Over the weekend, Bank of America announced that it is suspending foreclosures in 23 states after a BofA official admitted he signed 7,000 to 8,000 foreclosure filings a month, but did not read them “because of the volume.” BofA joined JP Morgan Chase and GMAC Mortgage in halting foreclosures amidst revelations that foreclosure documents have been processed by so-called “robo-signers,” without any sort of due process or verification.
Last week, Wells Fargo, the second largest mortgage servicer in the country, offered assurances that its foreclosure process is sound, telling HousingWire, “Wells Fargo policies, procedures and practices satisfy us that the affidavits we sign are accurate. We audit, monitor and review our affidavits under controlled standards on a daily basis.” But, if a deposition obtained by the Associated Press is any example, that rosy assessment may not be based in reality:
An executive with Wells Fargo said he checked only the dates on up to 150 foreclosure documents he signed daily. The admission was made during a deposition in May when the executive said he relied on co-workers to make sure the information was correct on paperwork, according to news reports Sunday. The deposition of the Fort-Mill, S.C.-based Wells Fargo vice president, Herman John Kennerty, was reported over the weekend by AOL Daily Finance and obtained by The Associated Press.
In Florida, “a recent sample of foreclosure cases in the 12th Judicial Circuit of Florida showed that 20 percent of those set for summary judgment involved deficient documents.” That means one in five foreclosures in a state devastated by the housing crisis may be improper.
At least six states are investigating potentially improper foreclosure practices, and legal experts told the New York Times that courts “may impose sanctions on lenders or their representatives or may force banks to pay borrowers’ legal costs in these cases.” “[The banks' actions] reflects the hubris that as long as the money was going through the pipeline, these companies didn’t really have to make sure the documents were in order,” said Kathleen C. Engel, dean for intellectual life at Suffolk University Law School and an expert in mortgage law.

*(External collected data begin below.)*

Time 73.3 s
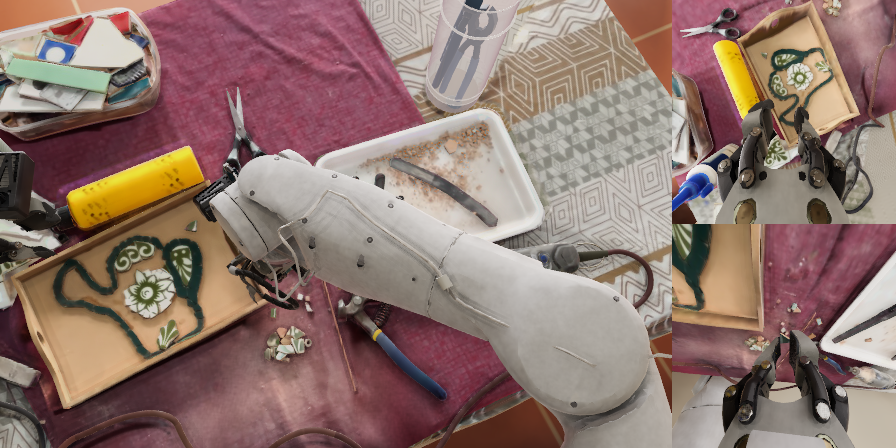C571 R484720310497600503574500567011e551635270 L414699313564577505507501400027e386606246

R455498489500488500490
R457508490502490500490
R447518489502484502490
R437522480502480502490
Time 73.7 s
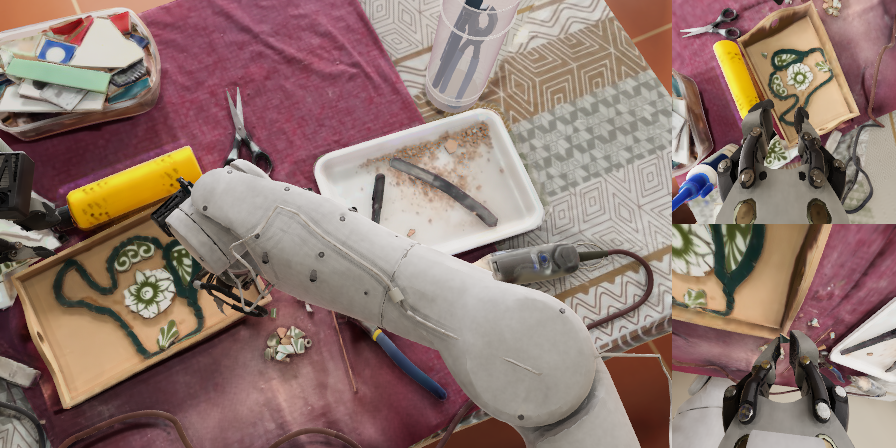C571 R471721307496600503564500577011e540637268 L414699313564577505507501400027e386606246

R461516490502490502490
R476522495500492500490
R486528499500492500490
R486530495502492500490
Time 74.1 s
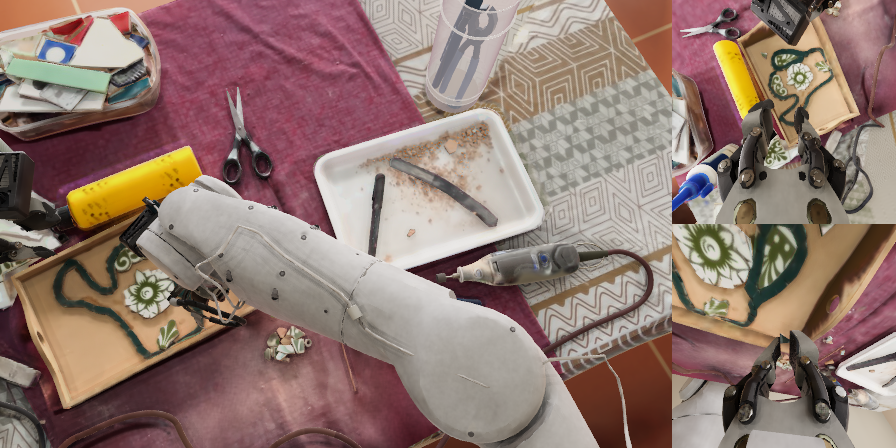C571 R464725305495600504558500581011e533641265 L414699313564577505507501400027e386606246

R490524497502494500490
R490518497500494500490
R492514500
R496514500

At the same time, a new study from Professor Douglas Massey of the Woodrow Wilson School of Public and International Affairs at Princeton University shows that “predatory lending aimed at racially segregated minority neighborhoods led to mass foreclosures that fueled the U.S. housing crisis.” Massey found that “living in a predominantly African-American area, and to a lesser extent Hispanic area, were ‘powerful predictors of foreclosures‘ in the nation,” as subprime lending in those areas skyrocketed.
So will Wells, like BofA and JP Morgan, suspend foreclosures until this mess is sorted out? Or will it continue to throw people out of their homes, when its own officials admit to not having done due diligence on foreclosure documents?